Around 2001, during an economic depression in his country, Argentinian artist Luis Teran began perforating tin cans to fill them with light - an act of everyday intervention motivated by the fact that he was a poor student with few resources and materials.
Today, the 32-year-old works with power drills, sewing needles and twist drills, depending on the size of the holes he wants to make.
The process, he says, is very monotonous.
"I become an automaton when I perforate.

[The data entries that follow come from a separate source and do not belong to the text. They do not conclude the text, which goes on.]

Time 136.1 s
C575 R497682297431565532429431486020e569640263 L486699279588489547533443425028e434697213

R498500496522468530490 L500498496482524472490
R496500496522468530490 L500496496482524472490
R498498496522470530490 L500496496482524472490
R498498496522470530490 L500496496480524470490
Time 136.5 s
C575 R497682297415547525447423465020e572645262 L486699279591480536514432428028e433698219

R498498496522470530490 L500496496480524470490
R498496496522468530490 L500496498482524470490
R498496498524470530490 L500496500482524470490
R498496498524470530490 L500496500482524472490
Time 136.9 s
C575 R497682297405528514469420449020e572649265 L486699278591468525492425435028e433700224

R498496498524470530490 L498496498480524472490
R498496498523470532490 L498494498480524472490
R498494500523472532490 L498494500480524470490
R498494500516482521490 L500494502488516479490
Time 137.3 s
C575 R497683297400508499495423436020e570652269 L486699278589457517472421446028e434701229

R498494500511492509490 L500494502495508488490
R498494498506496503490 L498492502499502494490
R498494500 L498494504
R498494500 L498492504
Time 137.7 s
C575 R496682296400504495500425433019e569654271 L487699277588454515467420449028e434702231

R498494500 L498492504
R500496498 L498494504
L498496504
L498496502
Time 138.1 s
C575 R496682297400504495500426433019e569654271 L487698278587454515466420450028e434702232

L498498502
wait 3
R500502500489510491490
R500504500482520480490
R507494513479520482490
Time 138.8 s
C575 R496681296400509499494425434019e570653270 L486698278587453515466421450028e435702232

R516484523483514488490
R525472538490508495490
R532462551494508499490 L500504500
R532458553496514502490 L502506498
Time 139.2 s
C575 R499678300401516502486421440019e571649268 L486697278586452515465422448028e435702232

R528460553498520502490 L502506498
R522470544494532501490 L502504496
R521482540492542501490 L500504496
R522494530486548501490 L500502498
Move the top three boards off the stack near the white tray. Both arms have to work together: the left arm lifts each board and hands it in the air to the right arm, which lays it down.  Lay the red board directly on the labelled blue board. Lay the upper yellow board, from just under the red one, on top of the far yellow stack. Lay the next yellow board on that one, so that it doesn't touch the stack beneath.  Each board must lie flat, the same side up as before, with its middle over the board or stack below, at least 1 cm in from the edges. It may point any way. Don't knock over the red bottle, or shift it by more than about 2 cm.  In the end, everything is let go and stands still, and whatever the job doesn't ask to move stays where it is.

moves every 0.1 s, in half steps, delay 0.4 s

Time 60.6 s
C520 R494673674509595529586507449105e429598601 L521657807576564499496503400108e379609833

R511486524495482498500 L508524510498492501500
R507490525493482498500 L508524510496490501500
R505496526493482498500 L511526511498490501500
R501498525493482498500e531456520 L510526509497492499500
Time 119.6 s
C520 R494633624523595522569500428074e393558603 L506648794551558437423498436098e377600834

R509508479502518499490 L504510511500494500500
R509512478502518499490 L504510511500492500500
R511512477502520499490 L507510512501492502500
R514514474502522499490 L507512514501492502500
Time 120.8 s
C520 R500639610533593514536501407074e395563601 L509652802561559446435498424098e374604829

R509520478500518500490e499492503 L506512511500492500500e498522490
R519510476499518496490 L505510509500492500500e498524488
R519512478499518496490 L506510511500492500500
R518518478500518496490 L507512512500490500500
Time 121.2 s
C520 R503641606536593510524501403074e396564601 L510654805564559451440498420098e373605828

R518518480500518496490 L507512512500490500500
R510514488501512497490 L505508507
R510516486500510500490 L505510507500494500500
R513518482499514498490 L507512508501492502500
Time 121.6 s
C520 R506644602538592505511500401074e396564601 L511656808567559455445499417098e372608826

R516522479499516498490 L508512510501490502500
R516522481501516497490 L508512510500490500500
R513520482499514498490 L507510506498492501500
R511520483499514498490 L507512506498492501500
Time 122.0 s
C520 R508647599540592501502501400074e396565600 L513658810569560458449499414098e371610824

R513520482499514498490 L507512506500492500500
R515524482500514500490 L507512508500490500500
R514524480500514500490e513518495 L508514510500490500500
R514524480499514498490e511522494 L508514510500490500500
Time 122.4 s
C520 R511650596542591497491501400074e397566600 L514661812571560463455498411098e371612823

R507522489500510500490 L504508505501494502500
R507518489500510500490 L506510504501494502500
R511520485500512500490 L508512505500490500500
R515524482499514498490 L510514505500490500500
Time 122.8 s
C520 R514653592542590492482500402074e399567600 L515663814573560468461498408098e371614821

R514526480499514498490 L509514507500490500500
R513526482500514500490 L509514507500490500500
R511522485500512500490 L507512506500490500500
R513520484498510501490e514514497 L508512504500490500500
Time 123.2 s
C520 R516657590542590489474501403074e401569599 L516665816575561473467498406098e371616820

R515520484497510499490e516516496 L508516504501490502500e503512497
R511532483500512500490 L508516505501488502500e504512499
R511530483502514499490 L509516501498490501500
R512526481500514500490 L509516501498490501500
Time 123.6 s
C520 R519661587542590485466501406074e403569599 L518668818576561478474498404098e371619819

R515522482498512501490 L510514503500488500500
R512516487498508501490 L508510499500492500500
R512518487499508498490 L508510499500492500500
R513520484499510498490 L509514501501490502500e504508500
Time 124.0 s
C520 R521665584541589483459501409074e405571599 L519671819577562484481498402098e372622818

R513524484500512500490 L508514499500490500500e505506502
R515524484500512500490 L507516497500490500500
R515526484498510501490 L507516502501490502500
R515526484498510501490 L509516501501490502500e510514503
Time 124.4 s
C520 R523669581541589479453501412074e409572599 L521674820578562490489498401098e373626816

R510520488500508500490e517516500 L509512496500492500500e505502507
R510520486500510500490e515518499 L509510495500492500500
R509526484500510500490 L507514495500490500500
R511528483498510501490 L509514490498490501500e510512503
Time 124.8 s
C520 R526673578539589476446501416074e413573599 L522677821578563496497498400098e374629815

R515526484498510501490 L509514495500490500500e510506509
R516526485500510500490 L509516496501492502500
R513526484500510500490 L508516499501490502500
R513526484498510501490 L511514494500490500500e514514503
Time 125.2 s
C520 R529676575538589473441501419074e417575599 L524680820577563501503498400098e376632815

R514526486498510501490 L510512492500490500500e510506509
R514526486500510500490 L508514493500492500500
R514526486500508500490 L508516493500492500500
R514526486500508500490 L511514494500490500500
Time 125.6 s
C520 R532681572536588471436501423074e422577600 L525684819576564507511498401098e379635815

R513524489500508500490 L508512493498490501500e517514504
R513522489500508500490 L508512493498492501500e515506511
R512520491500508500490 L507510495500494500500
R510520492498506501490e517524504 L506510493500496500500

I just don't think about anything; my mind free of pre-judgment," he told my paper in a recent interview.
A Traveler's Stories , his exhibition at Hermes' gallery space on the third floor of its Liat Towers boutique is made up of pages torn from fashion rags, music mags to Playboy magazine, all of them perforated with tiny holes to create elaborate patterns and images-within- images.
There's a mix of the sacred and the profane in Teran's perforations: Nude women rub shoulders with beauty-ad models sporting Virgin Mary-like halos.
Perhaps that's not surprising - the work is partly inspired by the stained-glass windows of churches.
Teran said: "My procedure turns everyday objects into sacred-looking ones. My work is very methodical and I enter into a meditative mood. There's almost a sort of enlightenment that happens during and after the procedure."
- CLARA CHOW
A Traveler's Stories is on at Hermes' gallery space on the third floor of Liat Towers (541 Orchard Road) until Sunday, from 10.30am to 7.30pm daily. Admission is free.